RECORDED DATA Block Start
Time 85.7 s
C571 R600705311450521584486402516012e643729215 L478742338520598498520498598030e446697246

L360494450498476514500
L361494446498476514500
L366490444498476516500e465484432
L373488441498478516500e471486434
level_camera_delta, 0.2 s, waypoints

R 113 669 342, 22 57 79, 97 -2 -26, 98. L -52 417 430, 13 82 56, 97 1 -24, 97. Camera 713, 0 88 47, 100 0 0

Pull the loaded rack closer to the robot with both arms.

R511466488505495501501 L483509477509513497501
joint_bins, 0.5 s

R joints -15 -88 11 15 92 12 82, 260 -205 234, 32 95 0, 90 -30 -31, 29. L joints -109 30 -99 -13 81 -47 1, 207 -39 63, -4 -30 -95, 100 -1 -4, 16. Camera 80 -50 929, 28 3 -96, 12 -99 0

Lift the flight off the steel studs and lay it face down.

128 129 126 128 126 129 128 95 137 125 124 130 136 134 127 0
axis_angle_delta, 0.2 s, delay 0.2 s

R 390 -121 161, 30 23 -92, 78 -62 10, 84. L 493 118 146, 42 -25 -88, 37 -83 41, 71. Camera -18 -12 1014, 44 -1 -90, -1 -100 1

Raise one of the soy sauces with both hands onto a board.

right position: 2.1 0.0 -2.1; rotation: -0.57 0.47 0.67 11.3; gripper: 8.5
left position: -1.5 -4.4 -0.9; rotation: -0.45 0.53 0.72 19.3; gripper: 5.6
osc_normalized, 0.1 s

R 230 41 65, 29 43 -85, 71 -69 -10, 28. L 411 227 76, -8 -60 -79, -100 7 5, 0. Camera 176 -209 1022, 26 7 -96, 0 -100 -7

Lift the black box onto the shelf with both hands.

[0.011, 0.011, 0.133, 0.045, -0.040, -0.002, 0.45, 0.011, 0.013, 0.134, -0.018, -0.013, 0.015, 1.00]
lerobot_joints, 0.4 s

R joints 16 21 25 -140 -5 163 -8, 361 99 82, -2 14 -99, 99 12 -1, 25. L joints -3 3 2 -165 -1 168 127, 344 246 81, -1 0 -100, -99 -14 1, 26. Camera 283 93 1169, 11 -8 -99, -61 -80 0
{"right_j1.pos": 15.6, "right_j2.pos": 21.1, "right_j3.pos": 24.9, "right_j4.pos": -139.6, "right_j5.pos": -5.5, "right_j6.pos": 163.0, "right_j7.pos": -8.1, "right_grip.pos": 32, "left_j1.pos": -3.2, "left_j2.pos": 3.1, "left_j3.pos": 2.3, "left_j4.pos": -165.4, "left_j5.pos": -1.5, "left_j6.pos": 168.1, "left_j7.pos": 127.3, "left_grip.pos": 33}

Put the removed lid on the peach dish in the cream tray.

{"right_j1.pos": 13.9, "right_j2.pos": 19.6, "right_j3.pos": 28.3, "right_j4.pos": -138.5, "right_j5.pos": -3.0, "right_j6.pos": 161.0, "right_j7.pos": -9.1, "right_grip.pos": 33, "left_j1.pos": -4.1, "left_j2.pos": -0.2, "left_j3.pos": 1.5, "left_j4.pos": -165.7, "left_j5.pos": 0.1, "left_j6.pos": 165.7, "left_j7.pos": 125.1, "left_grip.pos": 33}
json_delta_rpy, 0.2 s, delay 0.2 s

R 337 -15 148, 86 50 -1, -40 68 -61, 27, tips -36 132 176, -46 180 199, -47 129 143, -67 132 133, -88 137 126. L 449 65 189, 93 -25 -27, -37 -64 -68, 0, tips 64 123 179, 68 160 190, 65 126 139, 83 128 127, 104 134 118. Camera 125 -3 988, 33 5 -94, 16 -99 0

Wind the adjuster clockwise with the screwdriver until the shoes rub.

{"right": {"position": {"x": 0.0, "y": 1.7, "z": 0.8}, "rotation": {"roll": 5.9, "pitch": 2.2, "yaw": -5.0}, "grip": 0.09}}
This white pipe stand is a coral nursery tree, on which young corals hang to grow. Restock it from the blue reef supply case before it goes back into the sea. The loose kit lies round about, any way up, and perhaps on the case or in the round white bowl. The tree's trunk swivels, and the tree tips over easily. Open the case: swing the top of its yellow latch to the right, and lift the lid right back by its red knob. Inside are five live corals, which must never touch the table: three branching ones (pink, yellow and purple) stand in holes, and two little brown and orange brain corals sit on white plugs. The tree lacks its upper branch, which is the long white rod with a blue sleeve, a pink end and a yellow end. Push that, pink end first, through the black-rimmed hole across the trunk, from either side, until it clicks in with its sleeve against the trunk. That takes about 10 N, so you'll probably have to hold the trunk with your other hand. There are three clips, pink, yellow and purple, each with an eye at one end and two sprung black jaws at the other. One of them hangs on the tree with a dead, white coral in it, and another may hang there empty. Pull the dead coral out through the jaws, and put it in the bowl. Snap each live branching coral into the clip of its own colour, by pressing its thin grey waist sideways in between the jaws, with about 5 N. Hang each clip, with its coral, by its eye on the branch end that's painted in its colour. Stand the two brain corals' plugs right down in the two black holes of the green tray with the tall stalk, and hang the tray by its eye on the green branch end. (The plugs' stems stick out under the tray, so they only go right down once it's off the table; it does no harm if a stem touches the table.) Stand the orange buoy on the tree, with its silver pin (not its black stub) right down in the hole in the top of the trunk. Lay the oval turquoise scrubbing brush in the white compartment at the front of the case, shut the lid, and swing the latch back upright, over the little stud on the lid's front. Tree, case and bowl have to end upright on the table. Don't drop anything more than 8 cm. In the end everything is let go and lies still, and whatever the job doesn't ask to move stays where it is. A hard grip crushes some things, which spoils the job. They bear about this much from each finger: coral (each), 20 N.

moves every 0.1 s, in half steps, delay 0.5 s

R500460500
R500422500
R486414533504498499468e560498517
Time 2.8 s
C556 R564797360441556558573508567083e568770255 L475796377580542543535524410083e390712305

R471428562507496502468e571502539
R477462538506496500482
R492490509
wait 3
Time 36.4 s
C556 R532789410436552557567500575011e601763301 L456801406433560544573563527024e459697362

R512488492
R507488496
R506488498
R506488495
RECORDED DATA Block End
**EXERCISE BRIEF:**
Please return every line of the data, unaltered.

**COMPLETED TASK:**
Time 85.7 s
C571 R600705311450521584486402516012e643729215 L478742338520598498520498598030e446697246

L360494450498476514500
L361494446498476514500
L366490444498476516500e465484432
L373488441498478516500e471486434
level_camera_delta, 0.2 s, waypoints

R 113 669 342, 22 57 79, 97 -2 -26, 98. L -52 417 430, 13 82 56, 97 1 -24, 97. Camera 713, 0 88 47, 100 0 0

Pull the loaded rack closer to the robot with both arms.

R511466488505495501501 L483509477509513497501
joint_bins, 0.5 s

R joints -15 -88 11 15 92 12 82, 260 -205 234, 32 95 0, 90 -30 -31, 29. L joints -109 30 -99 -13 81 -47 1, 207 -39 63, -4 -30 -95, 100 -1 -4, 16. Camera 80 -50 929, 28 3 -96, 12 -99 0

Lift the flight off the steel studs and lay it face down.

128 129 126 128 126 129 128 95 137 125 124 130 136 134 127 0
axis_angle_delta, 0.2 s, delay 0.2 s

R 390 -121 161, 30 23 -92, 78 -62 10, 84. L 493 118 146, 42 -25 -88, 37 -83 41, 71. Camera -18 -12 1014, 44 -1 -90, -1 -100 1

Raise one of the soy sauces with both hands onto a board.

right position: 2.1 0.0 -2.1; rotation: -0.57 0.47 0.67 11.3; gripper: 8.5
left position: -1.5 -4.4 -0.9; rotation: -0.45 0.53 0.72 19.3; gripper: 5.6
osc_normalized, 0.1 s

R 230 41 65, 29 43 -85, 71 -69 -10, 28. L 411 227 76, -8 -60 -79, -100 7 5, 0. Camera 176 -209 1022, 26 7 -96, 0 -100 -7

Lift the black box onto the shelf with both hands.

[0.011, 0.011, 0.133, 0.045, -0.040, -0.002, 0.45, 0.011, 0.013, 0.134, -0.018, -0.013, 0.015, 1.00]
lerobot_joints, 0.4 s

R joints 16 21 25 -140 -5 163 -8, 361 99 82, -2 14 -99, 99 12 -1, 25. L joints -3 3 2 -165 -1 168 127, 344 246 81, -1 0 -100, -99 -14 1, 26. Camera 283 93 1169, 11 -8 -99, -61 -80 0
{"right_j1.pos": 15.6, "right_j2.pos": 21.1, "right_j3.pos": 24.9, "right_j4.pos": -139.6, "right_j5.pos": -5.5, "right_j6.pos": 163.0, "right_j7.pos": -8.1, "right_grip.pos": 32, "left_j1.pos": -3.2, "left_j2.pos": 3.1, "left_j3.pos": 2.3, "left_j4.pos": -165.4, "left_j5.pos": -1.5, "left_j6.pos": 168.1, "left_j7.pos": 127.3, "left_grip.pos": 33}

Put the removed lid on the peach dish in the cream tray.

{"right_j1.pos": 13.9, "right_j2.pos": 19.6, "right_j3.pos": 28.3, "right_j4.pos": -138.5, "right_j5.pos": -3.0, "right_j6.pos": 161.0, "right_j7.pos": -9.1, "right_grip.pos": 33, "left_j1.pos": -4.1, "left_j2.pos": -0.2, "left_j3.pos": 1.5, "left_j4.pos": -165.7, "left_j5.pos": 0.1, "left_j6.pos": 165.7, "left_j7.pos": 125.1, "left_grip.pos": 33}
json_delta_rpy, 0.2 s, delay 0.2 s

R 337 -15 148, 86 50 -1, -40 68 -61, 27, tips -36 132 176, -46 180 199, -47 129 143, -67 132 133, -88 137 126. L 449 65 189, 93 -25 -27, -37 -64 -68, 0, tips 64 123 179, 68 160 190, 65 126 139, 83 128 127, 104 134 118. Camera 125 -3 988, 33 5 -94, 16 -99 0

Wind the adjuster clockwise with the screwdriver until the shoes rub.

{"right": {"position": {"x": 0.0, "y": 1.7, "z": 0.8}, "rotation": {"roll": 5.9, "pitch": 2.2, "yaw": -5.0}, "grip": 0.09}}
This white pipe stand is a coral nursery tree, on which young corals hang to grow. Restock it from the blue reef supply case before it goes back into the sea. The loose kit lies round about, any way up, and perhaps on the case or in the round white bowl. The tree's trunk swivels, and the tree tips over easily. Open the case: swing the top of its yellow latch to the right, and lift the lid right back by its red knob. Inside are five live corals, which must never touch the table: three branching ones (pink, yellow and purple) stand in holes, and two little brown and orange brain corals sit on white plugs. The tree lacks its upper branch, which is the long white rod with a blue sleeve, a pink end and a yellow end. Push that, pink end first, through the black-rimmed hole across the trunk, from either side, until it clicks in with its sleeve against the trunk. That takes about 10 N, so you'll probably have to hold the trunk with your other hand. There are three clips, pink, yellow and purple, each with an eye at one end and two sprung black jaws at the other. One of them hangs on the tree with a dead, white coral in it, and another may hang there empty. Pull the dead coral out through the jaws, and put it in the bowl. Snap each live branching coral into the clip of its own colour, by pressing its thin grey waist sideways in between the jaws, with about 5 N. Hang each clip, with its coral, by its eye on the branch end that's painted in its colour. Stand the two brain corals' plugs right down in the two black holes of the green tray with the tall stalk, and hang the tray by its eye on the green branch end. (The plugs' stems stick out under the tray, so they only go right down once it's off the table; it does no harm if a stem touches the table.) Stand the orange buoy on the tree, with its silver pin (not its black stub) right down in the hole in the top of the trunk. Lay the oval turquoise scrubbing brush in the white compartment at the front of the case, shut the lid, and swing the latch back upright, over the little stud on the lid's front. Tree, case and bowl have to end upright on the table. Don't drop anything more than 8 cm. In the end everything is let go and lies still, and whatever the job doesn't ask to move stays where it is. A hard grip crushes some things, which spoils the job. They bear about this much from each finger: coral (each), 20 N.

moves every 0.1 s, in half steps, delay 0.5 s

R500460500
R500422500
R486414533504498499468e560498517
Time 2.8 s
C556 R564797360441556558573508567083e568770255 L475796377580542543535524410083e390712305

R471428562507496502468e571502539
R477462538506496500482
R492490509
wait 3
Time 36.4 s
C556 R532789410436552557567500575011e601763301 L456801406433560544573563527024e459697362

R512488492
R507488496
R506488498
R506488495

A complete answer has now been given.